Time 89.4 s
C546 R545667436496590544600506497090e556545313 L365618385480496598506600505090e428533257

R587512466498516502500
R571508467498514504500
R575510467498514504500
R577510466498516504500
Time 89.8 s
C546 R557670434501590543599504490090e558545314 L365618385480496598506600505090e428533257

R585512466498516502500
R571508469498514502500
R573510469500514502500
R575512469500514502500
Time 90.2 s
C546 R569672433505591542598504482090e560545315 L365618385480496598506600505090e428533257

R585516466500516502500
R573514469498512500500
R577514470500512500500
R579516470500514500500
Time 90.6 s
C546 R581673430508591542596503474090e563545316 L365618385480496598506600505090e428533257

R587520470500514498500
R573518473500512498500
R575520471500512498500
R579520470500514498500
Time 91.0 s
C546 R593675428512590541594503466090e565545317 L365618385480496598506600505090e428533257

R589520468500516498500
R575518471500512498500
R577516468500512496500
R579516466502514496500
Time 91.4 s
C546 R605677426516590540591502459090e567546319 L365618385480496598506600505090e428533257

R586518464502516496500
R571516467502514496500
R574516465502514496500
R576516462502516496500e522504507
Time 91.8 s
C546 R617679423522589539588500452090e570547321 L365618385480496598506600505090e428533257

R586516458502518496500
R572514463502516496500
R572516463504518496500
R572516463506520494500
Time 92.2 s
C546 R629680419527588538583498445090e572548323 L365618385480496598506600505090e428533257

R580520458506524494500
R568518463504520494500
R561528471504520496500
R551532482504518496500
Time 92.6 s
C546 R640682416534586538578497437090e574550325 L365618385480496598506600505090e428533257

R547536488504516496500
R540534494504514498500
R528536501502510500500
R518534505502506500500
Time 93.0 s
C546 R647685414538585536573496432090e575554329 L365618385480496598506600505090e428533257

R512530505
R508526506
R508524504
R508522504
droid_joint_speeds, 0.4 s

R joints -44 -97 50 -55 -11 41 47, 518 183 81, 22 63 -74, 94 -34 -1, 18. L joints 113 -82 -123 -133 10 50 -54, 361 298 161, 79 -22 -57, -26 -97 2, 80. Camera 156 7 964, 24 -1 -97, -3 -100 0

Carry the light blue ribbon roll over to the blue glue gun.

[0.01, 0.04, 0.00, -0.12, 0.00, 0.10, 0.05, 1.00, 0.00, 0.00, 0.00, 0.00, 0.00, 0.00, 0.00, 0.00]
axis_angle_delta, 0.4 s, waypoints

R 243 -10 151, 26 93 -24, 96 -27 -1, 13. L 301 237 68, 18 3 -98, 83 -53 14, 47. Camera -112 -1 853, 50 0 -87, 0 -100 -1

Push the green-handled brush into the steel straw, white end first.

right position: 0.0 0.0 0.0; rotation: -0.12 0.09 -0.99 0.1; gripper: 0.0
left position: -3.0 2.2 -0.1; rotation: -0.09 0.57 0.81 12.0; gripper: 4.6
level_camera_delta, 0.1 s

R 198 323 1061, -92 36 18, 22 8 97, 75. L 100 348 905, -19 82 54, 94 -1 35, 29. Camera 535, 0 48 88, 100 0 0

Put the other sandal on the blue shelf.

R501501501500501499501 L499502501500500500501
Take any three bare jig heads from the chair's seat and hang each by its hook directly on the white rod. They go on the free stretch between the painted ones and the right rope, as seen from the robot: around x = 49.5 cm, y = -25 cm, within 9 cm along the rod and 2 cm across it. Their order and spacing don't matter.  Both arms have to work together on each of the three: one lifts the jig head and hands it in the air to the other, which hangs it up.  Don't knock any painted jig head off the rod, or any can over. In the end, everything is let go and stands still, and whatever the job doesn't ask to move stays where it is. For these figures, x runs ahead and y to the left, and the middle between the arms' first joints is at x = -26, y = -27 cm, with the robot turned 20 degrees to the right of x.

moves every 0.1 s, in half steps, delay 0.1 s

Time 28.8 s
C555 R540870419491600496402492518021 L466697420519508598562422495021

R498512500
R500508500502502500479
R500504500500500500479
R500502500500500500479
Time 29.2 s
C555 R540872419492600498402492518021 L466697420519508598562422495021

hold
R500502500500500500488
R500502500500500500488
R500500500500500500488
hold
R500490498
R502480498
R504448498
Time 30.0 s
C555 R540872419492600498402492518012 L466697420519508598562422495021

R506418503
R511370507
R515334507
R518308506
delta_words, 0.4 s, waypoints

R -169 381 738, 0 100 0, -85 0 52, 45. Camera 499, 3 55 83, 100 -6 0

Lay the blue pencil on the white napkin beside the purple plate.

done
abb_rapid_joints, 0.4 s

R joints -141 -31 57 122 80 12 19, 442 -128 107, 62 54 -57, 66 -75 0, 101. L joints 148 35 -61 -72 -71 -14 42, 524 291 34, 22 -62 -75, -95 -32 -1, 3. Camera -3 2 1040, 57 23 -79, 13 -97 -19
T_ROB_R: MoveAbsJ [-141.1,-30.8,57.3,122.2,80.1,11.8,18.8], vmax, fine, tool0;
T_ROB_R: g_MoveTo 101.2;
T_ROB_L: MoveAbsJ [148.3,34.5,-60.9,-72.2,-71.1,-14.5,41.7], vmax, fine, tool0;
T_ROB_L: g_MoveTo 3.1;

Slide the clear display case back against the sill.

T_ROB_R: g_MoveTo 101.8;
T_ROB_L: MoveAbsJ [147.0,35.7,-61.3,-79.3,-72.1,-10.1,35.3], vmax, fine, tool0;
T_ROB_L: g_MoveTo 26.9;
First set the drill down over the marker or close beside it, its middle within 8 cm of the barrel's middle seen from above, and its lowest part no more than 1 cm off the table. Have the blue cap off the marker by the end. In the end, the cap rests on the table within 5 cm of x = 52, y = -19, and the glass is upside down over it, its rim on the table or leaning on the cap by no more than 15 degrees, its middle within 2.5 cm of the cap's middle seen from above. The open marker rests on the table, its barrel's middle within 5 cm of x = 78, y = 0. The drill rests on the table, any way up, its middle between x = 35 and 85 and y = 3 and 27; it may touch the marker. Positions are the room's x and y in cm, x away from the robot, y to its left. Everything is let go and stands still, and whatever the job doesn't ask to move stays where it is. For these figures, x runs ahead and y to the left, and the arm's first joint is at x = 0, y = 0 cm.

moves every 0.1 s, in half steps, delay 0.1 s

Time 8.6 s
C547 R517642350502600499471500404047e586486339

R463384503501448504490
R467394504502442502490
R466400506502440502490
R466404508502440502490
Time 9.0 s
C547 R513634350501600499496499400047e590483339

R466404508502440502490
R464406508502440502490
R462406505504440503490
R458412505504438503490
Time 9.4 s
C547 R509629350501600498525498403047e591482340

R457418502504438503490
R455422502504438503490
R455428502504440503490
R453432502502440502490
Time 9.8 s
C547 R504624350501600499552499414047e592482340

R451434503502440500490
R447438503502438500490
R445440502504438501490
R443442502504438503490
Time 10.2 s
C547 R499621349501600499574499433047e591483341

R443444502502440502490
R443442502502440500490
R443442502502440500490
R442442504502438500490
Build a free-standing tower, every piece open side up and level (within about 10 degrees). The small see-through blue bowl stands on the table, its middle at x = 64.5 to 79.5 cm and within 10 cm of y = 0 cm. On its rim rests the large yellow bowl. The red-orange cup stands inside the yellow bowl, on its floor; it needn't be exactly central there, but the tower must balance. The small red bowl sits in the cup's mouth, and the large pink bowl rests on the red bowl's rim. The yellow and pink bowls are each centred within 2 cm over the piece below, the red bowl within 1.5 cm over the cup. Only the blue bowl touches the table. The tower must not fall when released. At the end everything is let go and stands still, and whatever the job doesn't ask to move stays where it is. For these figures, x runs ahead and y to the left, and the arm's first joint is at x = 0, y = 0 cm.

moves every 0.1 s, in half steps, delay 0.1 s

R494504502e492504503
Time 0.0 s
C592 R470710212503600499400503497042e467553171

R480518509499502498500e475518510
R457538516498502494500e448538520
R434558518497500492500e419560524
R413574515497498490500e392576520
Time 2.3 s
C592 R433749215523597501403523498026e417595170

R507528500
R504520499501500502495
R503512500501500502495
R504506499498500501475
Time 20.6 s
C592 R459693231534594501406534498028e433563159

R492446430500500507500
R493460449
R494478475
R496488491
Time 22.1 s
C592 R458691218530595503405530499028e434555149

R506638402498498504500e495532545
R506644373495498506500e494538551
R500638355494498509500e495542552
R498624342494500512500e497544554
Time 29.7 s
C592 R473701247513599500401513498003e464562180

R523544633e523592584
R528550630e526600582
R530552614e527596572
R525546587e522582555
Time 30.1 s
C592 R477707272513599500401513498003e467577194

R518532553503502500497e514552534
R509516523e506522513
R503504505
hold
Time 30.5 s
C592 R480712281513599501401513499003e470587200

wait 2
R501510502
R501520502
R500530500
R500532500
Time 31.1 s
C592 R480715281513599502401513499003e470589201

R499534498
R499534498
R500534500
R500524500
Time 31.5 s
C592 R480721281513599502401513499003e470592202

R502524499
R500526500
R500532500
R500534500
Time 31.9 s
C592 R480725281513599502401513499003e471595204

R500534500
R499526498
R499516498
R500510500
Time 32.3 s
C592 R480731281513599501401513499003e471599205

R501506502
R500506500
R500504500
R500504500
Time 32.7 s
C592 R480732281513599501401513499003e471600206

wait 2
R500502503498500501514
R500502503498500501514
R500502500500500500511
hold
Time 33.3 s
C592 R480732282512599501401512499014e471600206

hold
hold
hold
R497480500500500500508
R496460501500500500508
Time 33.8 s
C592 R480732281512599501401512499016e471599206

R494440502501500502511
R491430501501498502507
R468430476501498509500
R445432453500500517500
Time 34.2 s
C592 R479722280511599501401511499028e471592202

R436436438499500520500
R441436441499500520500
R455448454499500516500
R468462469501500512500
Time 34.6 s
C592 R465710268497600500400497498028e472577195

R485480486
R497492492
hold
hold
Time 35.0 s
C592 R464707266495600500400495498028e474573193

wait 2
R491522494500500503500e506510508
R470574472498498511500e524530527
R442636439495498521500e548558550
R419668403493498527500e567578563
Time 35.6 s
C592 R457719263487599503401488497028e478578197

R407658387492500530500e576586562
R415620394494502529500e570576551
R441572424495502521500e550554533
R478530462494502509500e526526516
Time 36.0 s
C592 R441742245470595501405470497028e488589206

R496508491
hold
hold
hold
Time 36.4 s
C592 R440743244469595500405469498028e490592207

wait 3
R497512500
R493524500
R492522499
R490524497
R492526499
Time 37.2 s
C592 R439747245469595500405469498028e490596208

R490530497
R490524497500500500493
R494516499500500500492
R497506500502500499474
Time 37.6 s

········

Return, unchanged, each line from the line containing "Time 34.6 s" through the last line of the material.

Time 34.6 s
C592 R465710268497600500400497498028e472577195

R485480486
R497492492
hold
hold
Time 35.0 s
C592 R464707266495600500400495498028e474573193

wait 2
R491522494500500503500e506510508
R470574472498498511500e524530527
R442636439495498521500e548558550
R419668403493498527500e567578563
Time 35.6 s
C592 R457719263487599503401488497028e478578197

R407658387492500530500e576586562
R415620394494502529500e570576551
R441572424495502521500e550554533
R478530462494502509500e526526516
Time 36.0 s
C592 R441742245470595501405470497028e488589206

R496508491
hold
hold
hold
Time 36.4 s
C592 R440743244469595500405469498028e490592207

wait 3
R497512500
R493524500
R492522499
R490524497
R492526499
Time 37.2 s
C592 R439747245469595500405469498028e490596208

R490530497
R490524497500500500493
R494516499500500500492
R497506500502500499474
Time 37.6 s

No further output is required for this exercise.